Los Angeles had endured its share of infamous serial killers, some of whom were suspected of working in tandem. The idea of another deadly duo caused the hairs on my arms to tingle. "Who's the primary over at Wilshire?" I demanded, digging into my purse for my notebook.

"Ron Neidisch." A look of frustration crossed Billie's face. "But he just 'bout bit my head off me when I called over there to give him a heads-up."

Her response brought me up short, forcing me back in my seat. I remembered Ron Neidisch from the Academy. Why would he be uncooperative with a detective from another shop, especially as closely as the neighboring South Bureau and Wilshire had to work together?
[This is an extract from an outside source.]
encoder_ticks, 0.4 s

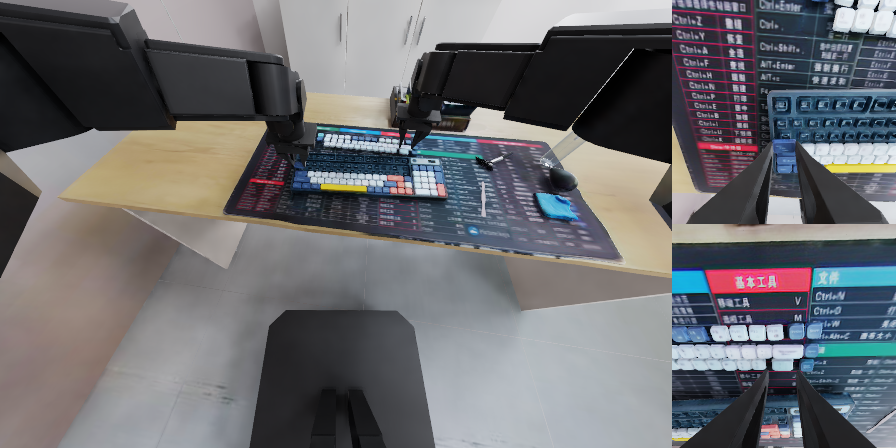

"Neidisch's response just seemed weird to me," she continued, echoing my thoughts. "That's why I'm pulling your coat on this one. The original Little Angel of Mercy case stretched across so many jurisdictions, you guys should have handled it from the get-go, but you know our CO wasn't about to let RHD get its foot in the door after what happened when you came in on one of our cases the last time. But now . . ."

Her voice trailed off as Helga put the chili cheeseburgers before us, two masterpieces of grease and goo. Billie studied her burger, but made no move to pick it up. "My CO would have me shot at dawn if I even hinted that RHD should be called in on this thing," she confided. "But with Neidisch getting all hincty, I was thinking . . . you know Mikki Alexander pretty well . . . maybe you could chat her up, get something concrete you could take to Armstrong . . ."

Captain MacIverson Armstrong was the pony-playing commanding officer of Robbery-Homicide Division. I knew for a fact he was pissed that Billie's CO had managed to keep the Little Angel of Mercy case in South Bureau, but I wasn't sure if he'd want to disrupt his social calendar to get caught between two hard-charging homicide units.

"He and the chief coroner are pretty tight. I can always put a bug in his ear and see if he ferrets out the details."

"Anything you could do would help," she replied, her hands relaxing for the first time since we sat down. "I just don't want somebody from Wilshire futzing around with the Clemenza case and undoing what I know in my bones was a solid collar. After all the good press South Bureau's gotten on this case, having it blow up in our faces would be a disaster all the way around."